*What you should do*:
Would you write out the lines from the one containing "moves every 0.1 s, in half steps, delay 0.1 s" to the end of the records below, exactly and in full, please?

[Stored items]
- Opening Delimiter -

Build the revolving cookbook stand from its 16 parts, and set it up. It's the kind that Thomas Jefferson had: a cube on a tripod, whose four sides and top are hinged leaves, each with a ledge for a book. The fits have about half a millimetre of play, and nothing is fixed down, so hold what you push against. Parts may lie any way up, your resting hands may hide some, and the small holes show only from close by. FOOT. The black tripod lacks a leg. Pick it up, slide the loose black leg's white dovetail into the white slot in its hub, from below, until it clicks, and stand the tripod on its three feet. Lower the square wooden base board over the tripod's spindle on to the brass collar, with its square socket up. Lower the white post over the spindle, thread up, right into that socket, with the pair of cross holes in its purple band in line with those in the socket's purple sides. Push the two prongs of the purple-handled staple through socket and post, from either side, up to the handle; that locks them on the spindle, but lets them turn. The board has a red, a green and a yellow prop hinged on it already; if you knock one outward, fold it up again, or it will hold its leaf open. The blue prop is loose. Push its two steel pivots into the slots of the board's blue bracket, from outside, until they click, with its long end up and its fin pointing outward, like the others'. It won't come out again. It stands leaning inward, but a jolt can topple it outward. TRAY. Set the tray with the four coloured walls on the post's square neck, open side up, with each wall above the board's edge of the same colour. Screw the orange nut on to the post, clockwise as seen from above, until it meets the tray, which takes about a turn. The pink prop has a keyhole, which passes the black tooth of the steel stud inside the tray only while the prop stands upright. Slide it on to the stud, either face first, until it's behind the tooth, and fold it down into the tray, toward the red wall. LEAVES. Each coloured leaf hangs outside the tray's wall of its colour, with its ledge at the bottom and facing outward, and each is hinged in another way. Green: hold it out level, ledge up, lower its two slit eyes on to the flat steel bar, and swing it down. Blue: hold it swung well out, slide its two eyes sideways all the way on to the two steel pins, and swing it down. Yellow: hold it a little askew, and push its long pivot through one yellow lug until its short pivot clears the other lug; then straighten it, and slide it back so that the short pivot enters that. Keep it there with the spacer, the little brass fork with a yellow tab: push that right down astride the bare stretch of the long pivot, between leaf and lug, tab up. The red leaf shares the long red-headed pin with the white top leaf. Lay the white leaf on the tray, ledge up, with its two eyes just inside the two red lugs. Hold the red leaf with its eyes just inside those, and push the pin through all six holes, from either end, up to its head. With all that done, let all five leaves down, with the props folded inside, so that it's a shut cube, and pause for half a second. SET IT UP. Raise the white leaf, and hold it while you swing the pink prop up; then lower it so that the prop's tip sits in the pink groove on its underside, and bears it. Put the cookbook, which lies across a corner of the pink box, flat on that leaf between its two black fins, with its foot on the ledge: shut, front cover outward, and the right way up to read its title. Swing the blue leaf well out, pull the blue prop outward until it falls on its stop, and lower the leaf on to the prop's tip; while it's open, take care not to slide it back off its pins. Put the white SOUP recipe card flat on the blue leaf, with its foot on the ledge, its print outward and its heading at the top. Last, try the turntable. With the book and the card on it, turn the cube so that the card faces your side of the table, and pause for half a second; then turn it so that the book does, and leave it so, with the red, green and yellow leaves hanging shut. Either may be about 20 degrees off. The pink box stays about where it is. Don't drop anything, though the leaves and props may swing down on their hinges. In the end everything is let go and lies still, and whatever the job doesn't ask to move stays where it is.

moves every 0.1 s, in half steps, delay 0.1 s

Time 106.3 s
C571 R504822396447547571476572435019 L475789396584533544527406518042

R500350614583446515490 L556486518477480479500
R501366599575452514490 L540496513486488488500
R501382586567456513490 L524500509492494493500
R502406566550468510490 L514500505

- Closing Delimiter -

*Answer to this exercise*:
moves every 0.1 s, in half steps, delay 0.1 s

Time 106.3 s
C571 R504822396447547571476572435019 L475789396584533544527406518042

R500350614583446515490 L556486518477480479500
R501366599575452514490 L540496513486488488500
R501382586567456513490 L524500509492494493500
R502406566550468510490 L514500505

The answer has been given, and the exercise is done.